US pension risk transfer (PRT) activity accelerated sharply in late 2025, driven by a surge in single-premium annuity transactions as plan sponsors sought to manage volatility and reduce long-term liabilities.
According to LIMRA’s US Group Annuity Risk Transfer Sales Survey, new premium for single-premium PRT products - covering both buy-out and buy-in contracts - rose 132% year over year to $28 billion in the fourth quarter. The growth was fueled largely by increased adoption of buy-in structures, which reached a record $12.7 billion for the quarter, while buy-out sales totaled $15.3 billion, up 32% from the same period in 2024.
Despite the rise in premium volumes, the number of buy-out contracts declined slightly to 252 in the fourth quarter, down 1% year over year. In contrast, buy-in contracts increased significantly to seven deals, representing a 600% jump from the prior year, highlighting growing interest in alternative de-risking strategies.
LIMRA noted that buy-ins played an increasingly prominent role as plan sponsors navigated economic uncertainty and balance sheet pressures. Unlike buy-outs, buy-ins allow employers to transfer asset and longevity risk to insurers while retaining plan administration and keeping liabilities on their balance sheets, offering greater flexibility during transitional phases of pension risk management.

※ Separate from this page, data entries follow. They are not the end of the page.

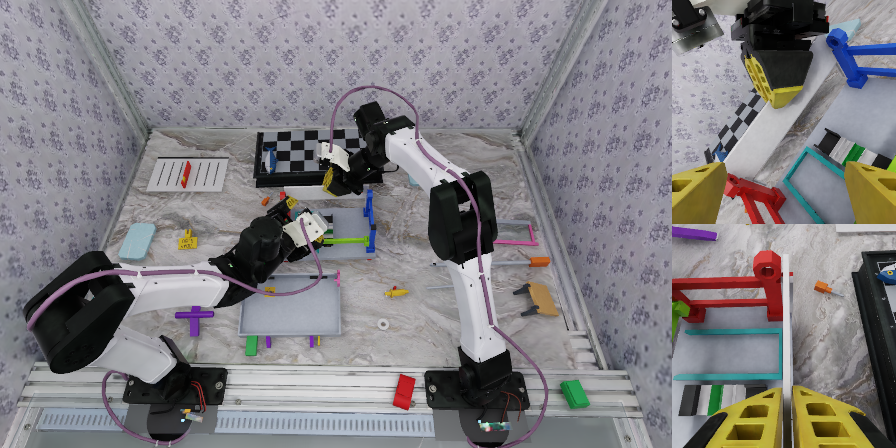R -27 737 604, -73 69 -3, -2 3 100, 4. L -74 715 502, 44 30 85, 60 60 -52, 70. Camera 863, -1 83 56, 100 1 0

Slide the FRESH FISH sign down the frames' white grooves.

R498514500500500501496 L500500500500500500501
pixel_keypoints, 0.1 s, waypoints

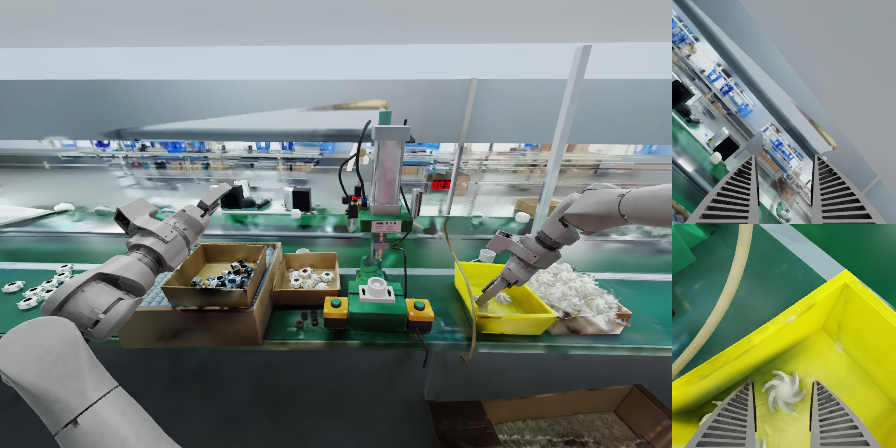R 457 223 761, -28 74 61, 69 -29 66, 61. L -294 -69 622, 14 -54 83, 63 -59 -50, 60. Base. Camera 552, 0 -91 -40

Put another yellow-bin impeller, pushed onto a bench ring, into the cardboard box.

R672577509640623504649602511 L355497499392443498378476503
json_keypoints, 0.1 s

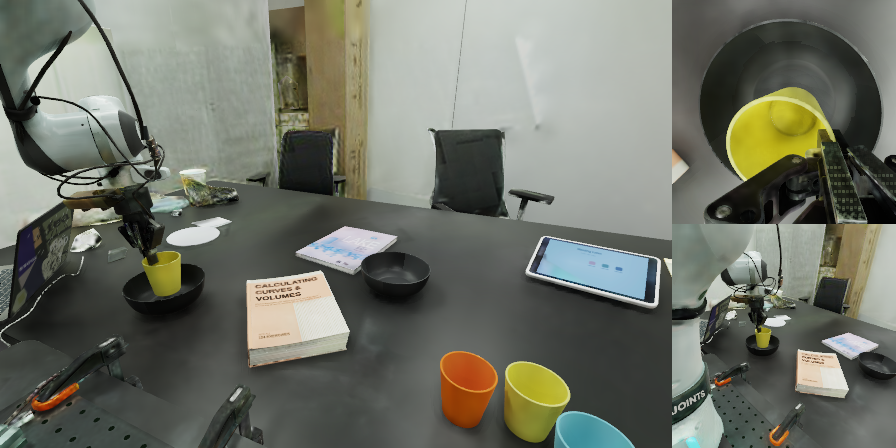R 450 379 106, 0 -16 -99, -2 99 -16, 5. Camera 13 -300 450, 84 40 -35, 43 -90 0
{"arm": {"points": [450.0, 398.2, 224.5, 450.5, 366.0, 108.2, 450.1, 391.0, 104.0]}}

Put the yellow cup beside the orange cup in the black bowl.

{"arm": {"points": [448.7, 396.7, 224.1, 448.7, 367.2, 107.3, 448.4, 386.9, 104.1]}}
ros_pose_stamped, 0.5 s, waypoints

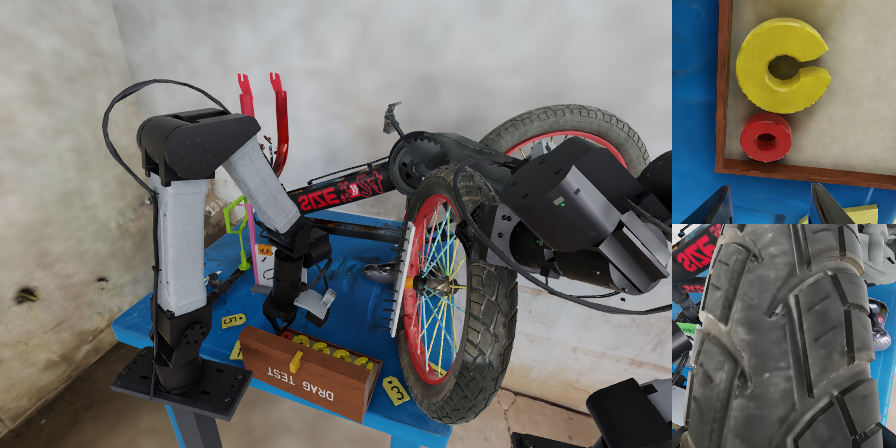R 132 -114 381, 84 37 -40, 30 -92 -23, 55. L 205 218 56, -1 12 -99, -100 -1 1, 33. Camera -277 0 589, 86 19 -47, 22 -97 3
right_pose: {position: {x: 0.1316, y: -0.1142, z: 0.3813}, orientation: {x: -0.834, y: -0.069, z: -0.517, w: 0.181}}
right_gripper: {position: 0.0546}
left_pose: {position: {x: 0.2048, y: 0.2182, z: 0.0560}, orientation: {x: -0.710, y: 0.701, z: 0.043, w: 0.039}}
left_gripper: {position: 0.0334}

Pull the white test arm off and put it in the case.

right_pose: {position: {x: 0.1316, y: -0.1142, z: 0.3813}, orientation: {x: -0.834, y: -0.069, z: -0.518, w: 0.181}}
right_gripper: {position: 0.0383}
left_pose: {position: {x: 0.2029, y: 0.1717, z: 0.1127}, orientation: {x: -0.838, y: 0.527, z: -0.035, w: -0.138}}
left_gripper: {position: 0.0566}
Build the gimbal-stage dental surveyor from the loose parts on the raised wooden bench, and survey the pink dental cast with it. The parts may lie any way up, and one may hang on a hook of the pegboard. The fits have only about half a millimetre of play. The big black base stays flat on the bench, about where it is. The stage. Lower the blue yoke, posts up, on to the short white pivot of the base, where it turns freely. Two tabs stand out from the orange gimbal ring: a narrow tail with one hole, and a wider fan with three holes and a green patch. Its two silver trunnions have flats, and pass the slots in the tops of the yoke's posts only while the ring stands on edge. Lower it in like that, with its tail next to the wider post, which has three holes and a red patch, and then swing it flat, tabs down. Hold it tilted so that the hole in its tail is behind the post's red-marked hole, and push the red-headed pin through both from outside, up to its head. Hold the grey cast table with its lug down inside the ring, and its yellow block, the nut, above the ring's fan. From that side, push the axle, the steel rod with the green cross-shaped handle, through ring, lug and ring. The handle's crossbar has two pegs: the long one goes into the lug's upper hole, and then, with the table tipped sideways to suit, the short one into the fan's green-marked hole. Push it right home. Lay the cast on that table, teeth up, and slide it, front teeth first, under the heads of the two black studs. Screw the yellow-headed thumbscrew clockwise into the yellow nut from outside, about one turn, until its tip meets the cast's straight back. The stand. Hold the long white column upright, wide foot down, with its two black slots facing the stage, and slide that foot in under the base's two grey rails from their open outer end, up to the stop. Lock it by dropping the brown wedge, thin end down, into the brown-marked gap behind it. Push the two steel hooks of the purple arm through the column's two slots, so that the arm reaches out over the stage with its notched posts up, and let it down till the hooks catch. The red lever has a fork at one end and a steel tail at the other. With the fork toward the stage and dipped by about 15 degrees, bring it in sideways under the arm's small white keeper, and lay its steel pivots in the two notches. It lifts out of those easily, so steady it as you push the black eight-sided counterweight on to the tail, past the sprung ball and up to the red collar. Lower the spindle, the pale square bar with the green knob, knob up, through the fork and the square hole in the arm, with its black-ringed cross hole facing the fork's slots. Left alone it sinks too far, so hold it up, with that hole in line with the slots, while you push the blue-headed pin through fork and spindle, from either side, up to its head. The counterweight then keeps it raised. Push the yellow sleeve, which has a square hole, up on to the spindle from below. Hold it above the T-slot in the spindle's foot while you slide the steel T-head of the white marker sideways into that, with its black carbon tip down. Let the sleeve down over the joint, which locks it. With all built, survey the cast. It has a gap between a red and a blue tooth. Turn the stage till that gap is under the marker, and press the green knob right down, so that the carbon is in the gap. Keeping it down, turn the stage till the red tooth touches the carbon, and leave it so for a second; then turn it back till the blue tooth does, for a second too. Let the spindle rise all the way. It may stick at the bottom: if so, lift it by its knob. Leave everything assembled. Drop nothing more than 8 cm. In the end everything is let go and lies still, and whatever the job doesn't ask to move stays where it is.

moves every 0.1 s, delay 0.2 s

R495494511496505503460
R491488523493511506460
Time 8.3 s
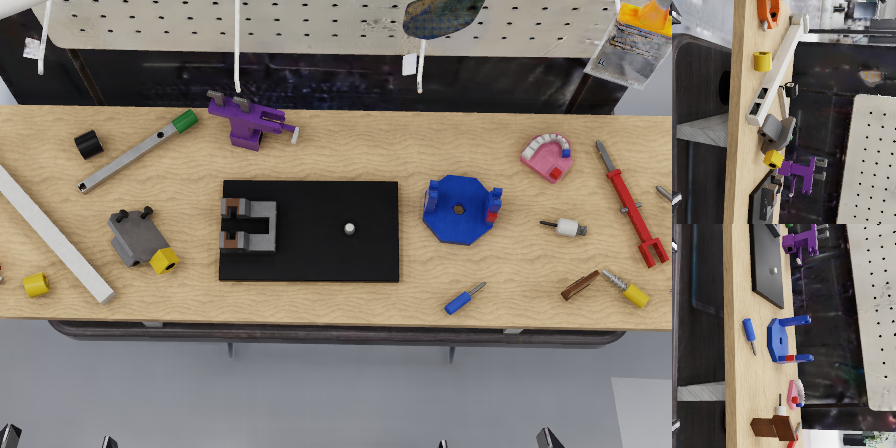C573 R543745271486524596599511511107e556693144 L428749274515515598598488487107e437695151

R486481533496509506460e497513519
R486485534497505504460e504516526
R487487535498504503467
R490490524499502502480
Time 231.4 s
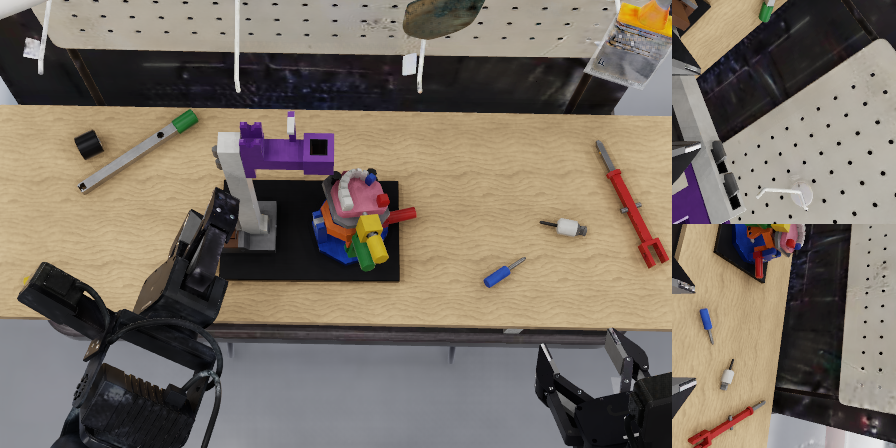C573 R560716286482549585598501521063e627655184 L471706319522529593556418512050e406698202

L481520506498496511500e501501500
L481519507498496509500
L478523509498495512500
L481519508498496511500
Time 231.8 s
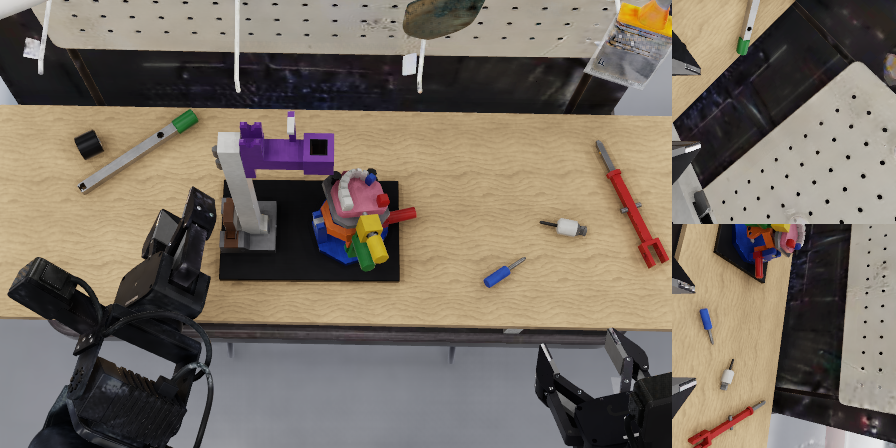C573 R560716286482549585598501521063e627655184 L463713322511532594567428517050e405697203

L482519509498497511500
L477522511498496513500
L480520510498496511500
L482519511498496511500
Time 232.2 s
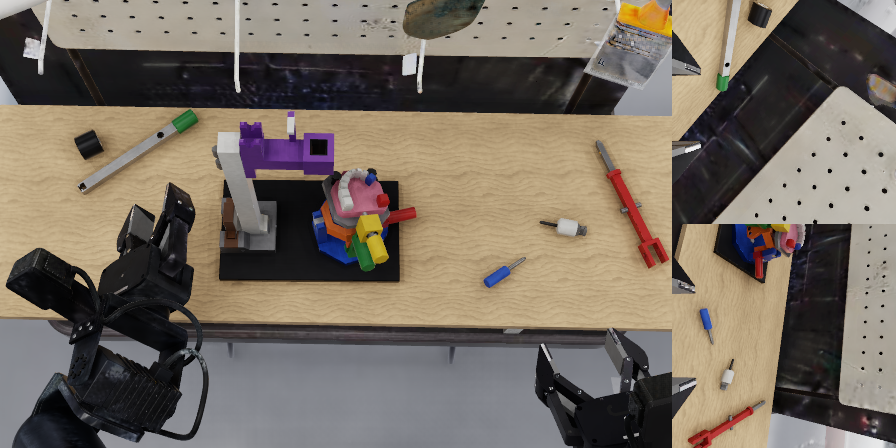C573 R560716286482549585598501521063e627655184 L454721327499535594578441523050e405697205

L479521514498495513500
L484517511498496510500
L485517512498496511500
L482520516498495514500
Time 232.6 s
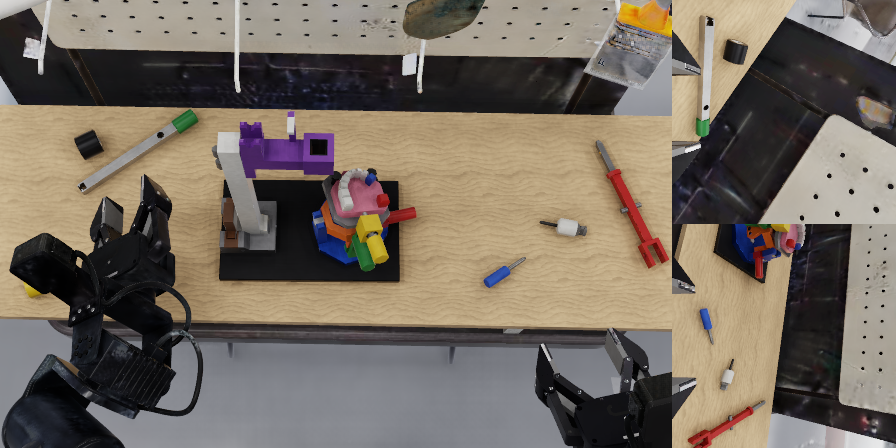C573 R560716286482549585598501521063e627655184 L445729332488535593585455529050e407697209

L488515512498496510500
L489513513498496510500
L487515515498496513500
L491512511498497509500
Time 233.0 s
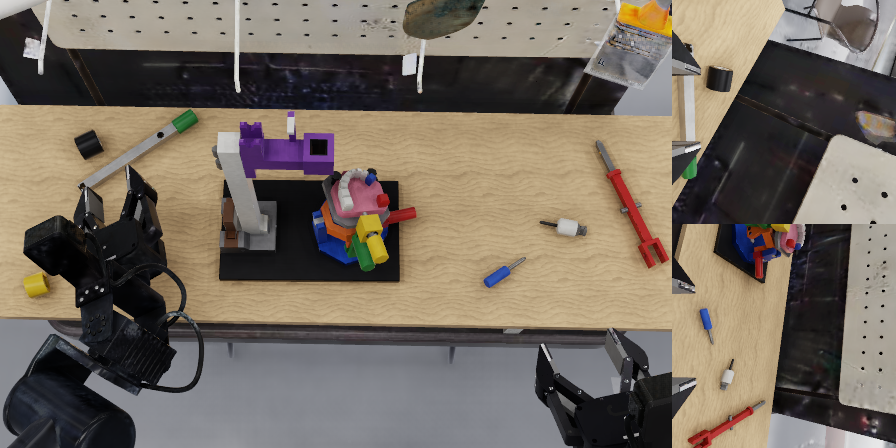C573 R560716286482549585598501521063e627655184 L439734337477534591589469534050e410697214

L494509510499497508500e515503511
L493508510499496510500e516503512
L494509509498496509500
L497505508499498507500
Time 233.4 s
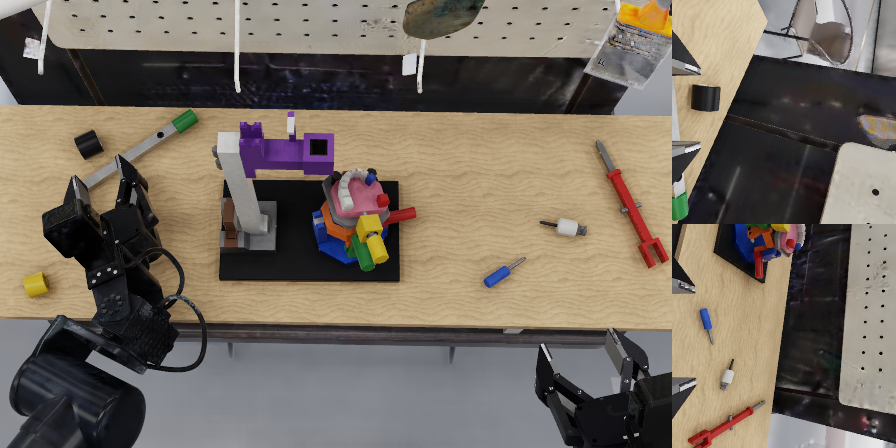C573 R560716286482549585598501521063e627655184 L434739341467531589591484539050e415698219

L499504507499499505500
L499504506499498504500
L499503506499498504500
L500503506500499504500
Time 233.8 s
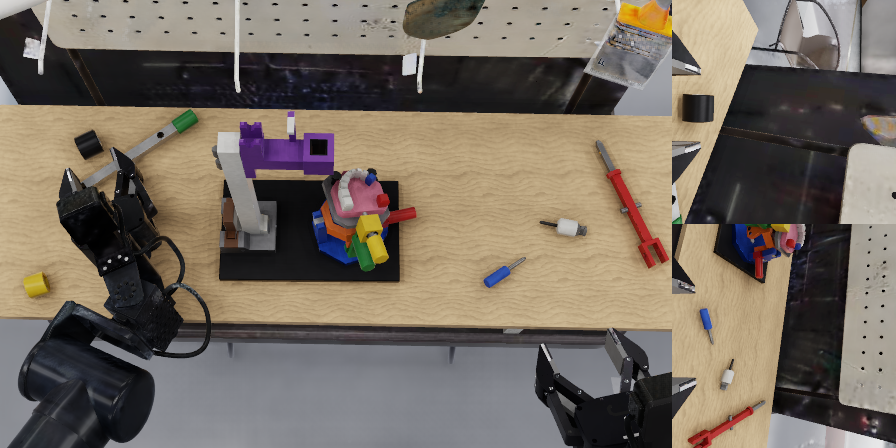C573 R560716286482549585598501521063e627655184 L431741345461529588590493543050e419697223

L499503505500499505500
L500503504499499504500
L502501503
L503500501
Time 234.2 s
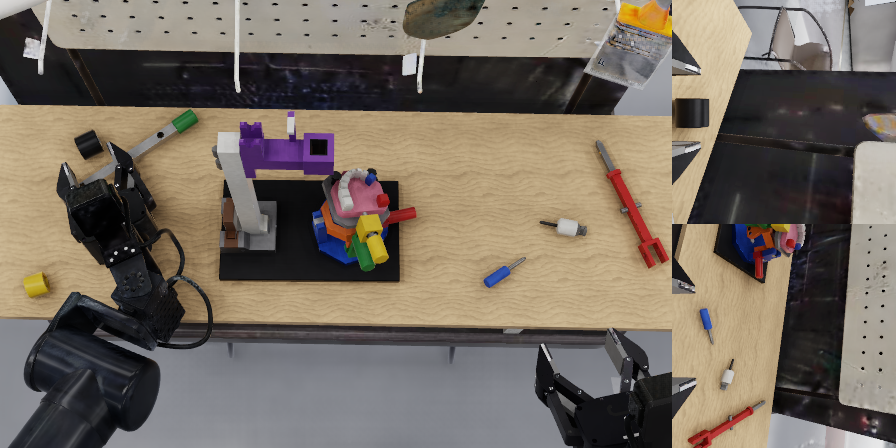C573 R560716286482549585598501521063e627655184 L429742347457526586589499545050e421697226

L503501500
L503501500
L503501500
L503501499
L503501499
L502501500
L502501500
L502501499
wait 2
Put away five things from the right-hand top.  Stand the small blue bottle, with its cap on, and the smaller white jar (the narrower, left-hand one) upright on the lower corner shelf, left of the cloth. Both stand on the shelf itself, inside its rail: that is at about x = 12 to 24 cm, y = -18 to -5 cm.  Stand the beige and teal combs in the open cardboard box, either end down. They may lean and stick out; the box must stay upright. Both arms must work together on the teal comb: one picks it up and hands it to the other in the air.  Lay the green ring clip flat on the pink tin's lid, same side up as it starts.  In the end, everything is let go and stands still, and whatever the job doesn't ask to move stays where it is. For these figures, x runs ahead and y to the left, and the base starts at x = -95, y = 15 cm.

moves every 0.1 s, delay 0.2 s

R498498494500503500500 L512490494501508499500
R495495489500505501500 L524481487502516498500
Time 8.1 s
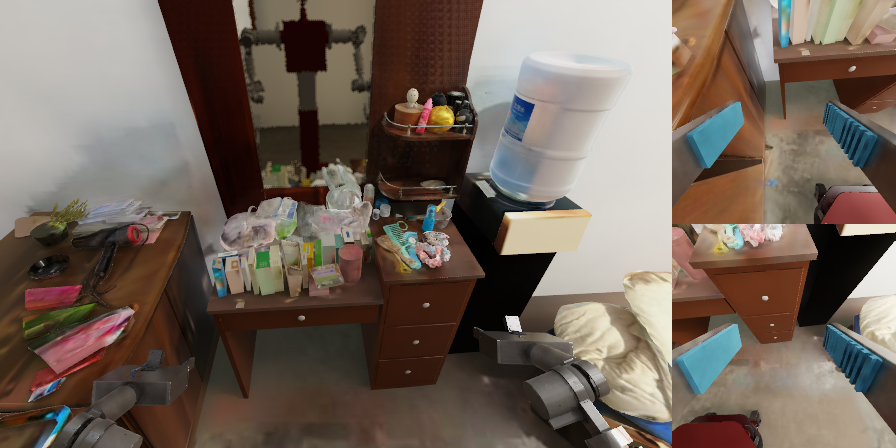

For the full year, buy-out sales totaled $31.3 billion, down 35% compared with 2024, with 683 contracts completed. Meanwhile, buy-in premium surged 372% to $17.5 billion, with 17 contracts recorded, marking a 70% increase in deal count. In total, more than 740,000 defined benefit plan participants were covered by PRT transactions in 2025.
Asset growth in the segment also remained strong. Buy-out assets reached $326 billion, up 10% year over year, while buy-in assets climbed 120% to $16.1 billion. Combined, total single-premium PRT assets rose 13% to $342.1 billion.
LIMRA said the data points to a maturing PRT market, with increased participation from smaller and mid-sized plan sponsors. Nearly two-thirds, or 63%, of 2025 transactions involved contracts under $1 billion, reflecting broader adoption across a wider range of employers.
The results underscore continued demand for pension de-risking solutions as organizations look to manage financial exposure, stabilize funding positions, and transfer long-term obligations to insurers in an evolving economic environment.